Additionally, prescription medications used in the treatment of cervical cancer, hospitalisation costs for intensive treatments, and follow-up care are also commonly covered under health insurance plans.
"This includes coverage for oral chemotherapy drugs, pain management medications, and supportive care drugs, as well as hospitalisation costs, such as room and boarding, medical supplies, and associated services, and follow-up care services such as doctor visits, lab tests, imaging studies, and other services for monitoring and managing side effects based on the insurance plan chosen by the individuals," Nandakumar said.
Outpatient department (OPD) treatment
If the policy covers OPD expenses, it means that screening consultations, diagnostic tests like colposcopy, and oral medications can be covered.
Health checkup
If the policy only covers health checkup expenses, it means that screening diagnostic tests like the pap test, and visual inspection with acetic acid (VIA), as well as consultations, will be covered.
However, medicine, biopsies, treatment plans, chemotherapy, and radiotherapy won't be included because health checkups are for preventive measures.
What's not covered?
Some insurance plans may not cover the costs of treatments that are considered experimental or investigational, meaning they have not been proven effective or approved by the insurance company.
"If the policy is an individual policy and not associated with the group there will be a waiting period and the duration of the disease's existence will decide the claim decision. If the ailment is pre-existing, the same will not get covered up till the PED waiting period is over," Nandakumar said.
If someone has a group policy from the employer and it covers pre-existing diseases without any waiting periods, then there will be no exclusions and the same will be covered as per hospitalisation coverage or OPD coverage or health checkup coverage criteria as per the policy terms.

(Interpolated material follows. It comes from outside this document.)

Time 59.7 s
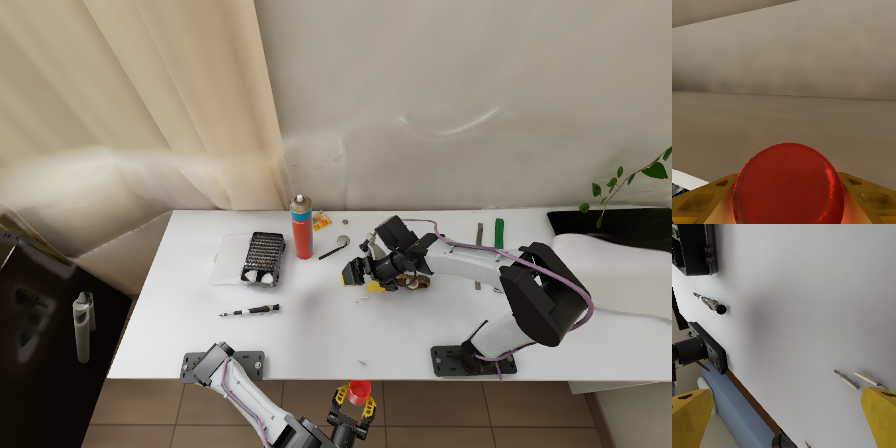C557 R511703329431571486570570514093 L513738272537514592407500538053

It's also important to note that while insurance primarily covers medical expenses related to cervical cancer, non-medical expenses such as transportation, home care, and some of the alternative therapies may not be covered.

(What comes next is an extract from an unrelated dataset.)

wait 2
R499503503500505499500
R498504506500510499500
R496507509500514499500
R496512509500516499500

"Insurance typically does not cover cosmetic procedures, such as reconstructive surgery if not associated with the cancer and are not deemed medically necessary for the treatment of cervical cancer. Lastly, insurance may not cover services that are not deemed medically necessary or appropriate for the specific diagnosis and treatment plan established by healthcare providers," Nandakumar said.
Prevention of cervical cancer vaccine is typically not covered by most insurers as vaccination comes under the ambit of prevention.